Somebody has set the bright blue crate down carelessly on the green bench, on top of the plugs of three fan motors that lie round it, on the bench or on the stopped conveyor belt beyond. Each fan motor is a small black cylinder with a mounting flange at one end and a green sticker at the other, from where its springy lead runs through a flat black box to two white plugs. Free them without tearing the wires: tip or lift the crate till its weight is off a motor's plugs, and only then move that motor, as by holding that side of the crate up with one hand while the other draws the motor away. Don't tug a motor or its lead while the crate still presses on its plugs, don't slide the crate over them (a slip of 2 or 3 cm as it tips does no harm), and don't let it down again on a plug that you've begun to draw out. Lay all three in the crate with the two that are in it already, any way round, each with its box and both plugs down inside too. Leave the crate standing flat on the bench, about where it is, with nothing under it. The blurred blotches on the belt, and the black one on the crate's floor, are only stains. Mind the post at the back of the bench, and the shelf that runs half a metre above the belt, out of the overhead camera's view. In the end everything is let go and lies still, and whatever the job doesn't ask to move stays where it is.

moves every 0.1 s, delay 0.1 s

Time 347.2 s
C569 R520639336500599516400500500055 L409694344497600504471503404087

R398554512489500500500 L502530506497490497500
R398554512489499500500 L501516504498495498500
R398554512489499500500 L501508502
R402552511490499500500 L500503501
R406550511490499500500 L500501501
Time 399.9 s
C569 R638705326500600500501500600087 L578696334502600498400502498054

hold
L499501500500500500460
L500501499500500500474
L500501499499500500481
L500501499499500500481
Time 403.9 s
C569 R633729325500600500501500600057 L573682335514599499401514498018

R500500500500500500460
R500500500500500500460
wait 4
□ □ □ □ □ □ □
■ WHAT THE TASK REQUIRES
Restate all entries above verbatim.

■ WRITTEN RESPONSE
Somebody has set the bright blue crate down carelessly on the green bench, on top of the plugs of three fan motors that lie round it, on the bench or on the stopped conveyor belt beyond. Each fan motor is a small black cylinder with a mounting flange at one end and a green sticker at the other, from where its springy lead runs through a flat black box to two white plugs. Free them without tearing the wires: tip or lift the crate till its weight is off a motor's plugs, and only then move that motor, as by holding that side of the crate up with one hand while the other draws the motor away. Don't tug a motor or its lead while the crate still presses on its plugs, don't slide the crate over them (a slip of 2 or 3 cm as it tips does no harm), and don't let it down again on a plug that you've begun to draw out. Lay all three in the crate with the two that are in it already, any way round, each with its box and both plugs down inside too. Leave the crate standing flat on the bench, about where it is, with nothing under it. The blurred blotches on the belt, and the black one on the crate's floor, are only stains. Mind the post at the back of the bench, and the shelf that runs half a metre above the belt, out of the overhead camera's view. In the end everything is let go and lies still, and whatever the job doesn't ask to move stays where it is.

moves every 0.1 s, delay 0.1 s

Time 347.2 s
C569 R520639336500599516400500500055 L409694344497600504471503404087

R398554512489500500500 L502530506497490497500
R398554512489499500500 L501516504498495498500
R398554512489499500500 L501508502
R402552511490499500500 L500503501
R406550511490499500500 L500501501
Time 399.9 s
C569 R638705326500600500501500600087 L578696334502600498400502498054

hold
L499501500500500500460
L500501499500500500474
L500501499499500500481
L500501499499500500481
Time 403.9 s
C569 R633729325500600500501500600057 L573682335514599499401514498018

R500500500500500500460
R500500500500500500460
wait 4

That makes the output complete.